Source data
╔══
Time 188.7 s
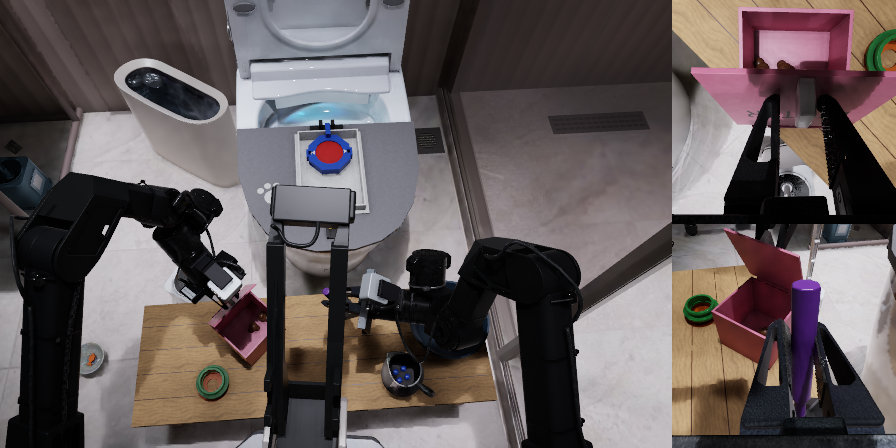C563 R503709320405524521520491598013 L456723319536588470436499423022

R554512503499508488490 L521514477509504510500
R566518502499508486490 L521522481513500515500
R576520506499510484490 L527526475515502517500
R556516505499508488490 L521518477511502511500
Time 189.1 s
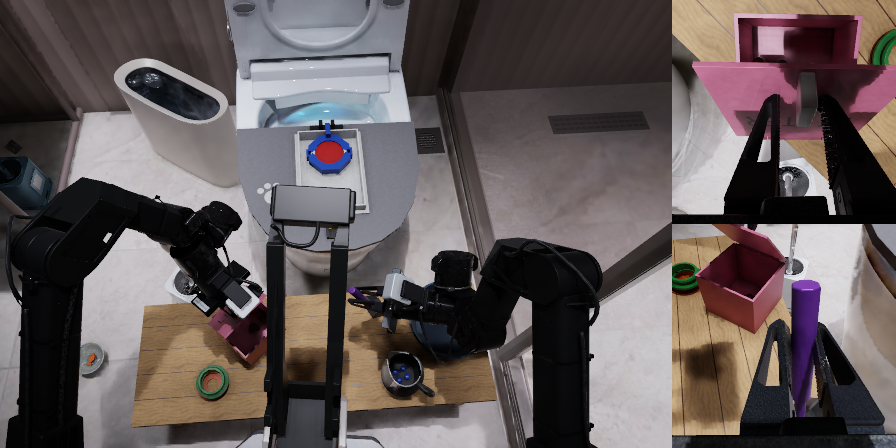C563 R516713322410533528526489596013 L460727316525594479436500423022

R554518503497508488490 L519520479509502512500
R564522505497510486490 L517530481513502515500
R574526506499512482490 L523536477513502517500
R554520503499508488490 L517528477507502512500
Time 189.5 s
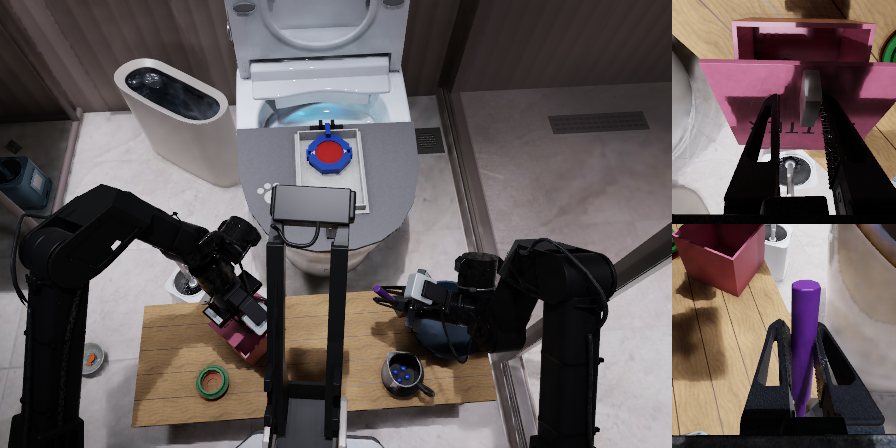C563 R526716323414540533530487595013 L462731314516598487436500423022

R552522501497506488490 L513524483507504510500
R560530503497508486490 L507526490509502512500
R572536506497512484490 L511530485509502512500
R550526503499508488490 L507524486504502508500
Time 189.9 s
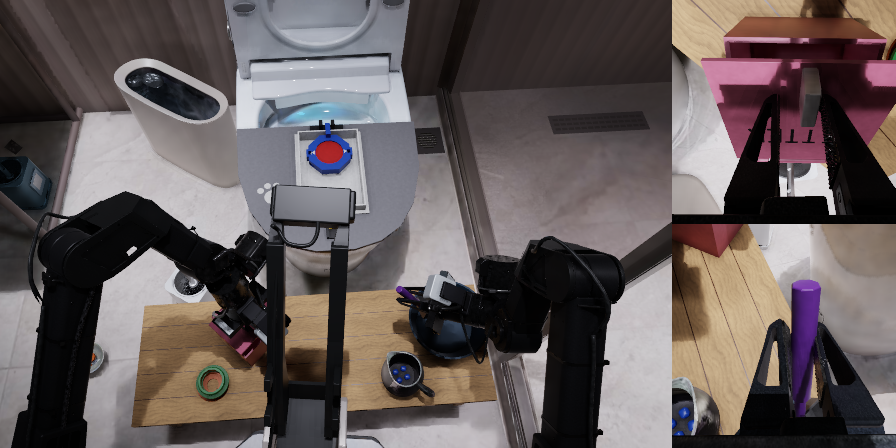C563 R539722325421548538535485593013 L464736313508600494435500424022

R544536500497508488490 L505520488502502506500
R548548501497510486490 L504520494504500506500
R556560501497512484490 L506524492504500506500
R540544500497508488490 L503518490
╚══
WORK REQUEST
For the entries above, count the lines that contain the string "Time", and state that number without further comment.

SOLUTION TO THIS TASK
4